Although I’m the first to admit that parts of this season have felt about as interesting as watching Blur fall asleep, there’s an element of frustration that we face our final game just as Mourinho seems to have found a way to make the most of the talent at our disposal.
Even if you’re one of those who’s prone to moan about the lack of attractive football that swamps the occasional flurries of excitement, there must be some comfort in knowing we’re capable of scoring three times in less than 40 seconds of possession, with the first of last Sunday’s stunners clocking in at about 12 seconds between our first touch and the ball hitting the back of the net, the second at ten and the third at a relatively plodding fifteen:
Considering all three moves started in our half and not one involved a long pass, that’s some display of precision play, especially if you add in our final goal against Newcastle – where there were a mere ten seconds between Kane getting on the ball in our half and nodding in the rebound from Lamela’s shot – and realise our last four goals have come from less than fifty seconds of controlling the play.
Which makes me wonder if the real problem in that goalless bore-draw against Bournemouth was the fact that the Cherries refused to come forward in numbers, viewing a point as enough to make a difference between survival and relegation – which, looking at the table right now, is almost certainly not going to be the case.
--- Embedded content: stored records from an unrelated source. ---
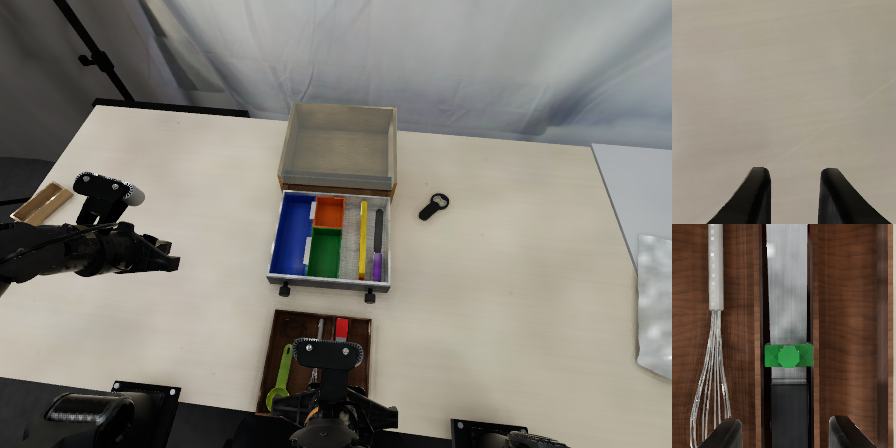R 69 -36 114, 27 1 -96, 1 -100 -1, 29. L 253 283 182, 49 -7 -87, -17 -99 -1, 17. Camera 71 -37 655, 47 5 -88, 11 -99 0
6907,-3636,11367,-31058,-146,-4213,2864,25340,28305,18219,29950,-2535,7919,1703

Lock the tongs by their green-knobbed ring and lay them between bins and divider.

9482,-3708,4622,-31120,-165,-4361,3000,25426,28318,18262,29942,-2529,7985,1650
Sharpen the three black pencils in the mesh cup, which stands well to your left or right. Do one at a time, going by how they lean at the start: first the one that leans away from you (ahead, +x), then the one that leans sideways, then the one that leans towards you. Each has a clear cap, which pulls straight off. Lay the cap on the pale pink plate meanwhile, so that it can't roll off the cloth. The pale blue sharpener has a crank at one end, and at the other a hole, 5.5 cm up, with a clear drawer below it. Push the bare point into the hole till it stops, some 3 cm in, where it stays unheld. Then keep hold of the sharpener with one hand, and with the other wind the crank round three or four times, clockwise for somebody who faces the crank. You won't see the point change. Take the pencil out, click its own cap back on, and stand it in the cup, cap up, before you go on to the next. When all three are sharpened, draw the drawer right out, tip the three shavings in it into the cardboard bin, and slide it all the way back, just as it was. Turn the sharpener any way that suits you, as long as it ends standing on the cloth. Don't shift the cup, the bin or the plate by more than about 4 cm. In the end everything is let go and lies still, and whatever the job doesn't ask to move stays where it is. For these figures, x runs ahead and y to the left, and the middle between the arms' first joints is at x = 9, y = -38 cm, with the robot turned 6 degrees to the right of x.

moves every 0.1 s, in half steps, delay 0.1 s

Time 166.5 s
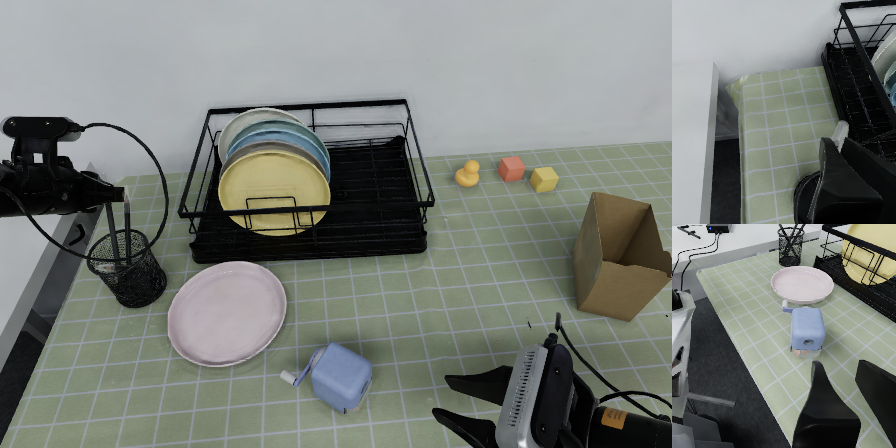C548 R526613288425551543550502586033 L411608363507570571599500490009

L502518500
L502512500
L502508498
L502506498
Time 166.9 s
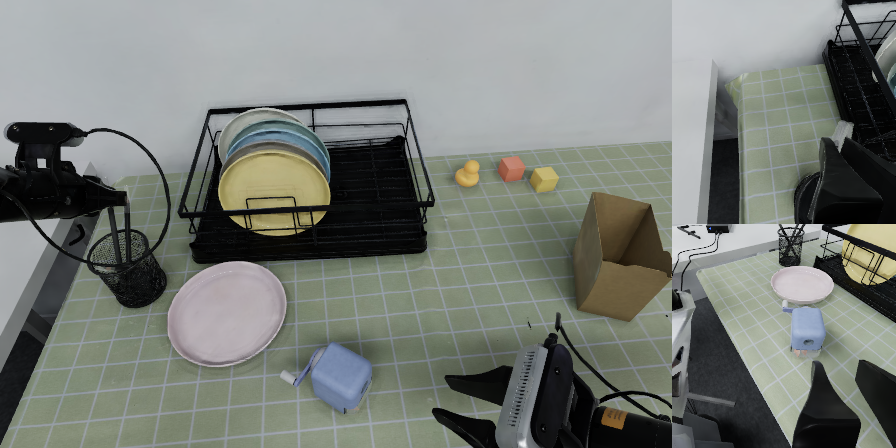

It also makes me wonder if we will end up looking just as toothless against Palace this afternoon: Not only are they on the sort of losing streak that only a visit from Spurs can usually resolve, but they also haven’t hogged the ball all that much across these seven straight post-lockdown defeats, with 58% possession against Burnley and 53% against Villa being the best, and 26% against Liverpool the worst.
Even our possession stats weren’t quite that bad against Leicester.
Palace are also on an atrocious run against us in the PL, having lost nine on the spin, their last victory coming at Selhurst Park in Pochettino’s first season, when, in typical Tottenham fashion, we followed up that beautiful 5-3 New Year’s Day trouncing of Chelsea by losing 2-1 to Palace, with Benjamin Stambouli giving away the penalty that allowed Dwight Gayle to cancel out Harry Kane’s opener and Jason Puncheon sealing it on 80.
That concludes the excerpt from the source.